What is Inline PII Redaction?

Inline PII redaction is a security mechanism that intercepts the prompt before it is sent to the LLM. It scans the text for sensitive information, replaces it with synthetic tokens (or masks it), forwards the safe prompt to the model, and then seamlessly re-injects the original data into the response before presenting it to the user.

This process ensures that the external model provider never sees the actual PII, while the user experiences no degradation in the quality or context of the AI's response.
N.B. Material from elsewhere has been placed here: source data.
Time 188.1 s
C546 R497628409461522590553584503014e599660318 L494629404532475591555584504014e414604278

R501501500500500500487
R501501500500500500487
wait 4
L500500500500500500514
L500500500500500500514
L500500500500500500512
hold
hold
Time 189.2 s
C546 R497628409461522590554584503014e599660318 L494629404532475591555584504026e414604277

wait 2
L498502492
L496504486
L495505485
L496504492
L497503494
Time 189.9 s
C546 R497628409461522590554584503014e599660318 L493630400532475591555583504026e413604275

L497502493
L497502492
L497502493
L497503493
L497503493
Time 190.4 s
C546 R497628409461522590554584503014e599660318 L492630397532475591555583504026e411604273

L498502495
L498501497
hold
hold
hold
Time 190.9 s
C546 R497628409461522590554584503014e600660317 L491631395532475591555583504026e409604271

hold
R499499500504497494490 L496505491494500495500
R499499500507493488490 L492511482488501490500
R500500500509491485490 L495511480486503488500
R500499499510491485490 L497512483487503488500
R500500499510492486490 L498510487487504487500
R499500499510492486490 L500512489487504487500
How the Songlines Gateway Handles Redaction

The Songlines Gateway operates as a reverse proxy for all AI traffic within an organisation. When a user submits a prompt, the Gateway executes a multi-step redaction pipeline in milliseconds:

  1. Interception: The prompt is intercepted at the Gateway layer, within the organisation's sovereign boundary.
  2. Detection: The Gateway uses a combination of regular expressions, pattern matching, and lightweight Named Entity Recognition (NER) models to identify PII. This includes names, email addresses, phone numbers, credit card numbers, Medicare numbers, and custom organisational patterns.
  3. Masking: Identified PII is replaced with contextual tokens. For example, "John Smith's phone number is 0412 345 678" becomes "[PERSON_1]'s phone number is [PHONE_1]".
  4. Model Processing: The masked prompt is sent to the LLM. The LLM processes the request and generates a response using the tokens (e.g., "I have updated the record for [PERSON_1] with the new number [PHONE_1].").
  5. Re-injection: The Gateway receives the response, maps the tokens back to the original data, and re-injects the PII before delivering the final text to the user.

The Compliance Advantage

Implementing inline PII redaction fundamentally changes the compliance posture of an AI deployment. By ensuring that PII never leaves the trusted environment, organisations can leverage the power of frontier models (like GPT-4 or Claude 3.5 Sonnet) without violating data residency requirements or privacy regulations [3].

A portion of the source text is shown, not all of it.